AMENDMENT
AMENDMENT, dated this day of , 1997, to a Warrant Agreement (the
"Agreement") dated as of August 13, 1996, by and between Netsmart Technologies,
Inc., a Delaware corporation (the "Company"), American Stock Transfer & Trust
Company (the "Warrant Agent"), and Xxxxxx Xxxxxx Securities, Inc., a New York
corporation ("Xxxxxx Xxxxxx").
W I T N E S S E T H:
WHEREAS, the Company, the Warrant Agent and Xxxxxx Xxxxxx entered into the
Agreement in connection with the Company's initial public offering in August
1996; and
WHEREAS, pursuant to the Agreement, the Company issued Warrants to
purchase 896,875 shares of Common Stock and Warrants to purchase an additional
56,250 shares of Common Stock pursuant to the Unit Purchase Option granted to
Xxxxxx Xxxxxx; and
WHEREAS, the Company desires to modify the exercise price and certain
other terms of the Warrants as provided in this Amendment;
WHEREFORE, the parties do hereby agree as follows:
1. All terms defined in the Agreement and used in this Amendment shall
have the same meanings in this Amendment as in the Agreement unless otherwise
provided in this Amendment.
2. During the Special Exercise Period, as hereinafter defined, the
Agreement shall be amended
as follows:
(a) The Purchase Price shall be reduced to dollars ($ ).

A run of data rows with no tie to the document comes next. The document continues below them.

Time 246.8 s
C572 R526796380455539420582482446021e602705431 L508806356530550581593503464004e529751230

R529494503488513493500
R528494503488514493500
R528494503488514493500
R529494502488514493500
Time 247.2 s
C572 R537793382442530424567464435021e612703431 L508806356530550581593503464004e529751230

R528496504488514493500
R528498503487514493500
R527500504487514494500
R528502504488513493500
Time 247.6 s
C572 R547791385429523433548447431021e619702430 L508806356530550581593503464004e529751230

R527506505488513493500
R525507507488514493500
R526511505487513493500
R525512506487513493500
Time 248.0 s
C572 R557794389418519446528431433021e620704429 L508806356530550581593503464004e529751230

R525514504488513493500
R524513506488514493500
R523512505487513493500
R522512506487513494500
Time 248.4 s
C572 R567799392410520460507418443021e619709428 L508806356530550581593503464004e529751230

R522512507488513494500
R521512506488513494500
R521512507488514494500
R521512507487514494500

(b) Upon exercise of a Warrant to purchase one share (as presently
stated in the certificate for the Warrants) and payment of the Purchase Price
therefor as adjusted pursuant to Paragraph 2(a) of this Amendment, the Company
shall issue two shares of Common Stock, resulting in an effective Purchase Price
of dollars ($ ) per share.
3. Upon expiration of the Special Exercise Period, the provisions of
Paragraph 2 shall terminate and the Agreement shall continue in full force and
effect as if it had not been amended by this Amendment.
4. The holders of the Warrant shall not be required to exchange their
Warrant certificates as a result of this Amendment. Each Warrant shall, without
any action on the part of the holder, be entitled the benefits of this
Agreement.
5. The Special Exercise Period shall mean the period of 90 days commencing
on , 1997 and ending at 5:30 P.M. New York City time
, on , 1997; provided, that the Company has the right,
in its discretion, to extend the Special Exercise Period on one
or more occasions for up to 30 days in the aggregate.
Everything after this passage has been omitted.